По иронии судьбы именно автор «Белых ночей» десять лет спустя будет печатать в журнале «Время» статьи А.Григорьева, где тот доведет до логического конца свою концепцию. И где Писемский, здоровый, грубоватый и «низменный», будет трактован как писатель более важный для русской культуры, чем Гончаров с его деланным смирением перед узкой практичностью (это мнение Григорьева. – Л.А.), чем Тургенев с его бессилием перед фальшивыми ценностями (тоже мнение Григорьева. – Л.А. ), чем Толстой с его (по Григорьеву) несколько искусственным выходом к безыскусности.

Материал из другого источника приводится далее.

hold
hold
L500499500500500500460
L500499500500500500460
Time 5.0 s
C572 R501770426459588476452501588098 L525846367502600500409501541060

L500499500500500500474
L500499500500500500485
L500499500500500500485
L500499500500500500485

Опять-таки не будем спорить по «персоналиям»: Толстой еще не закончил «Казаков» и еще не начал «Войны и мира»; Достоевский, со своей стороны, много чего начал и закончил после «Белых ночей», казавшихся молодому Григорьеву сентиментально-натуралистическим бредом. Суть в том, что именно видит А.Григорьев в Писемском и почему так высоко ставит его. Точнее: как он все это видит в «Тюфяке» – самом сильном, по его мнению, произведении Писемского?
Тема Аполлона Григорьева – крах русского идеализма. Оплакивание его. «Горькое сознание морального бессилия и душевной несостоятельности» его перед напором ложных идей.
Отыскивая начало этой «порчи», Григорьев обращается к Пушкину. В фигуре Белкина он усматривает первую пагубную трещину: под давлением искусственных и внешних идеалов вопиет и осаживается в Белкине все простое, здравое и непосредственное, все органичное, естественное, близкое природе и почве. Еще более мучительная борьба между добрым, простым, смиренным – и хищным, сложно-страстным, напряженно-развитым происходит в героях Тургенева… Писемский в этой баталии оказывается на самом «добром» и «простом» фланге, он действует на самом естественном, почвенном, «низком» уровне. И он прав…
Так ли это? То есть, так ли думает сам Писемский, автор «Тюфяка»? Вопрос простой для быстрого ответа и сложный для дальнейших раздумий. Писемский «думает» именно «так». Под прямым влиянием Аполлона Григорьева он в своей статье о «Мертвых душах» в 1855 году препарирует Гоголя точно по григорьевской методике: «искусственные», «напряженно-развитые» идеалы – против «доброго, простого и смиренного». Однако в творчестве художника, особенно такого, как Писемский, то, что он думает», да еще под давлением критик ов, в ов се не покрывает того, что он делает под давлением своего опыта.